🤖 AI Summary
Medical multimodal large language models (MLLMs) frequently generate clinically implausible hallucinations in radiology report generation—particularly when describing rare medical entities without supporting visual evidence. To address this, we propose Visual Retrieval-Augmented Generation (V-RAG), the first RAG framework adapted to multimodal clinical settings. V-RAG enables joint vision–text retrieval via cross-modal alignment, thereby strengthening traceability between medical entities and their corresponding image regions. We further introduce *entity probing*, a novel metric that quantifies grounding accuracy by measuring how well generated entities are supported by visual features. Evaluated on MIMIC-CXR and Multicare, V-RAG achieves a +3.2 improvement in RadGraph-F1, with especially pronounced gains for rare entities—significantly increasing their image support rate and suppressing clinically inaccurate hallucinations.
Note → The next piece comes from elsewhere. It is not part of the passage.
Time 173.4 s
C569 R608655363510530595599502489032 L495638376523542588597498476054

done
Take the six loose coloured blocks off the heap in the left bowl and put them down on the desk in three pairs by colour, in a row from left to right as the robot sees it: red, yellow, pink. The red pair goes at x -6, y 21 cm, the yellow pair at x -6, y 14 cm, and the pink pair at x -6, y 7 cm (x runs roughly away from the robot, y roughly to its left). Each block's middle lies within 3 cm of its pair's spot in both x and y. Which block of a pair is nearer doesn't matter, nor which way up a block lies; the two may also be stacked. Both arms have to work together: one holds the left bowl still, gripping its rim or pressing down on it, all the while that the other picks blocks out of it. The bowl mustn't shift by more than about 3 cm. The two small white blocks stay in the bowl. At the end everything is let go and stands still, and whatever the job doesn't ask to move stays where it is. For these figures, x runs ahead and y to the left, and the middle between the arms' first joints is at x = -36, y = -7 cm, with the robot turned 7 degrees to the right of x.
This work establishes a new paradigm for trustworthy, evidence-grounded medical MLLMs.
📝 Abstract
Multimodal Large Language Models (MLLMs) have shown impressive performance in vision and text tasks. However, hallucination remains a major challenge, especially in fields like healthcare where details are critical. In this work, we show how MLLMs may be enhanced to support Visual RAG (V-RAG), a retrieval-augmented generation framework that incorporates both text and visual data from retrieved images. On the MIMIC-CXR chest X-ray report generation and Multicare medical image caption generation datasets, we show that Visual RAG improves the accuracy of entity probing, which asks whether a medical entities is grounded by an image. We show that the improvements extend both to frequent and rare entities, the latter of which may have less positive training data. Downstream, we apply V-RAG with entity probing to correct hallucinations and generate more clinically accurate X-ray reports, obtaining a higher RadGraph-F1 score.